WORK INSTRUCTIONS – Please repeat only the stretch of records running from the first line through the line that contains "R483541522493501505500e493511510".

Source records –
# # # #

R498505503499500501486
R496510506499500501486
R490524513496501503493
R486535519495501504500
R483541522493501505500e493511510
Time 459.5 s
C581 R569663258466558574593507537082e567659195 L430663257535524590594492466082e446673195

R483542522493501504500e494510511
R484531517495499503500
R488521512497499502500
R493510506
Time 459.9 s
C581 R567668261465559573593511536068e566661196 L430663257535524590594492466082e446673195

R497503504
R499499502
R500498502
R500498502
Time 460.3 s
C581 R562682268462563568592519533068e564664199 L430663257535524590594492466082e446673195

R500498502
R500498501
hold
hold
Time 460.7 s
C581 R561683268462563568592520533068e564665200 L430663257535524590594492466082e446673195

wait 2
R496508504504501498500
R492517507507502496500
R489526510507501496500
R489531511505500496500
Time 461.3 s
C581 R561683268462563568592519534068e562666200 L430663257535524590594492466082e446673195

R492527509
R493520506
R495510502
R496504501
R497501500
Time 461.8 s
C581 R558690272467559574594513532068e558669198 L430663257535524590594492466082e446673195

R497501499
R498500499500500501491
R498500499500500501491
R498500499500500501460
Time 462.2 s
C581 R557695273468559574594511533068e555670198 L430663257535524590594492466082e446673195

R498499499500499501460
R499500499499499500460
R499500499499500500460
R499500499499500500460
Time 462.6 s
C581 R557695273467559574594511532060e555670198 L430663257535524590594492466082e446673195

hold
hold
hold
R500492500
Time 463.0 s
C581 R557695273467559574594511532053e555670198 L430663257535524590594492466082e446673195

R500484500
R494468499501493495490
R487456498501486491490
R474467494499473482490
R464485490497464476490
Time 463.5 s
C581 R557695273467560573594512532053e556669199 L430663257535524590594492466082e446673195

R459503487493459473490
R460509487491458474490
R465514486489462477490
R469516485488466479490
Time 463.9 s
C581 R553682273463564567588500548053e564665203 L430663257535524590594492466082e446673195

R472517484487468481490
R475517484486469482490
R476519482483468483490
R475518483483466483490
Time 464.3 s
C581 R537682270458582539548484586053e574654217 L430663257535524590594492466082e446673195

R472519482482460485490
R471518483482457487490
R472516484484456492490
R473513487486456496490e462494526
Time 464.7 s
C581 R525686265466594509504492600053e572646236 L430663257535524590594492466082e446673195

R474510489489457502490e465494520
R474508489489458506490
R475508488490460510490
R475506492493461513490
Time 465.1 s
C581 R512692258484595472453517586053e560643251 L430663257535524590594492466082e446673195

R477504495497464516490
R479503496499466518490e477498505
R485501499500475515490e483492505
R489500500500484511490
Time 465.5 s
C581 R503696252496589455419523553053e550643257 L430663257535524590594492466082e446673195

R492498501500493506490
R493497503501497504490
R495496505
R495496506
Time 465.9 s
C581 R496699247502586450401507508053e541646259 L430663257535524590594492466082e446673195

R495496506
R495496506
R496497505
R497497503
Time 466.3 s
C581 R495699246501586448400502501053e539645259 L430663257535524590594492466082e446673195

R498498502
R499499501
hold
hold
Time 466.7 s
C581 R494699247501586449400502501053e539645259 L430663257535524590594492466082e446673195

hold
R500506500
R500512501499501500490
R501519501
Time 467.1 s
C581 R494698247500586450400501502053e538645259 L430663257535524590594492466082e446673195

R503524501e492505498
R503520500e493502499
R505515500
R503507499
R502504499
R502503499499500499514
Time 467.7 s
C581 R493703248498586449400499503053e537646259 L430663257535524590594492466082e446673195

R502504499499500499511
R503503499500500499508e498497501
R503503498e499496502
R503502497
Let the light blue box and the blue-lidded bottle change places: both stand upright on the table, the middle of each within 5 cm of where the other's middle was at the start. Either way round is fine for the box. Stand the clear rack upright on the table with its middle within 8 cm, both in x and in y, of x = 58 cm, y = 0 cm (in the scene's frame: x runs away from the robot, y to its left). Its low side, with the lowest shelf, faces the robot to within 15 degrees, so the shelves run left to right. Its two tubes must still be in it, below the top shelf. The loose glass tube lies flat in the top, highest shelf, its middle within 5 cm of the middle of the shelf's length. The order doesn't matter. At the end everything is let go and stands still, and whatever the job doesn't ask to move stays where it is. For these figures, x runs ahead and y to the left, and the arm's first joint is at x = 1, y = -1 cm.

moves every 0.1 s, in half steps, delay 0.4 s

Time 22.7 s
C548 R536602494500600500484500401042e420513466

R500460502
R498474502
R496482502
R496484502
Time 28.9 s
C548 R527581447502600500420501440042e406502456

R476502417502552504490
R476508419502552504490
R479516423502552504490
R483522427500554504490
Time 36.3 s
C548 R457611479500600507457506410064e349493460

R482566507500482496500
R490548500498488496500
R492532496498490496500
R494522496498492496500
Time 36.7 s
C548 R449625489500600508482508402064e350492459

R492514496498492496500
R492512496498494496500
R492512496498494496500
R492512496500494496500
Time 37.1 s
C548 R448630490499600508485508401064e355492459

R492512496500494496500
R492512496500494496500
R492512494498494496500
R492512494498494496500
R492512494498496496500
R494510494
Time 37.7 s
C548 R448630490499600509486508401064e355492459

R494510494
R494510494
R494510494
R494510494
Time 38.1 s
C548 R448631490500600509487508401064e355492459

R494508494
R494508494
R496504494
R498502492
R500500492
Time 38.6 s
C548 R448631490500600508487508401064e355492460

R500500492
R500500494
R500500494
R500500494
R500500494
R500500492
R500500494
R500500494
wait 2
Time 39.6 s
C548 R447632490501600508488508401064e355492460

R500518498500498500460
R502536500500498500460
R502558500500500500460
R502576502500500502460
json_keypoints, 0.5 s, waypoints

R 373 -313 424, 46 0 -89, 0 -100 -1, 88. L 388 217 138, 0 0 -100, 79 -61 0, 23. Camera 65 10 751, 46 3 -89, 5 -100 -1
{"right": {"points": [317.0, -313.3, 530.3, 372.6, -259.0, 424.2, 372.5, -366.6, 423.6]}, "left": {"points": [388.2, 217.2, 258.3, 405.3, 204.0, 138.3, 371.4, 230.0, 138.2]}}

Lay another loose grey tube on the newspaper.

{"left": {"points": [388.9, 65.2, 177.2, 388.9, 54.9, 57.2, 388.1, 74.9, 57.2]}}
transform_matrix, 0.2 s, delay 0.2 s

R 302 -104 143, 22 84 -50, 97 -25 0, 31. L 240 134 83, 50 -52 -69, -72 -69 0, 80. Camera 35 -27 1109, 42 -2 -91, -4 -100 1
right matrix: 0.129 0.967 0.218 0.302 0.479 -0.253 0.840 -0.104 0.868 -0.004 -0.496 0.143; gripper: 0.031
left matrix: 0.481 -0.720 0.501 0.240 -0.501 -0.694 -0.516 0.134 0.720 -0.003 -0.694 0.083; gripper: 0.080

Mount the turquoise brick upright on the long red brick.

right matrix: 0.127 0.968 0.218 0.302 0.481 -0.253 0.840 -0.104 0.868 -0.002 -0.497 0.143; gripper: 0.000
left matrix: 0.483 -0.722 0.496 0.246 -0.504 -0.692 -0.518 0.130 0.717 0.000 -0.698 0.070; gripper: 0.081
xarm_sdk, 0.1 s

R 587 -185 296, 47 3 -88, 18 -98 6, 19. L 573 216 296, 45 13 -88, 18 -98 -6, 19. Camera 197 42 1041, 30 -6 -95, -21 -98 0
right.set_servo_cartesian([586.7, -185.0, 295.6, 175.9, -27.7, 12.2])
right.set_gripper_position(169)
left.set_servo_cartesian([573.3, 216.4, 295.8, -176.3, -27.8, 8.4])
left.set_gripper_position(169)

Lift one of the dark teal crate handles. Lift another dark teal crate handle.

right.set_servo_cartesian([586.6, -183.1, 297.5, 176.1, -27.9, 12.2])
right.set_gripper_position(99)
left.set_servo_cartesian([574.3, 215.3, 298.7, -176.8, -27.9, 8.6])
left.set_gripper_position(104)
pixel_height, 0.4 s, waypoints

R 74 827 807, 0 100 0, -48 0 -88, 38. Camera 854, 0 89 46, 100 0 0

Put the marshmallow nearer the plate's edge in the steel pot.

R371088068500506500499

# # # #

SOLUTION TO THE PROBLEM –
R498505503499500501486
R496510506499500501486
R490524513496501503493
R486535519495501504500
R483541522493501505500e493511510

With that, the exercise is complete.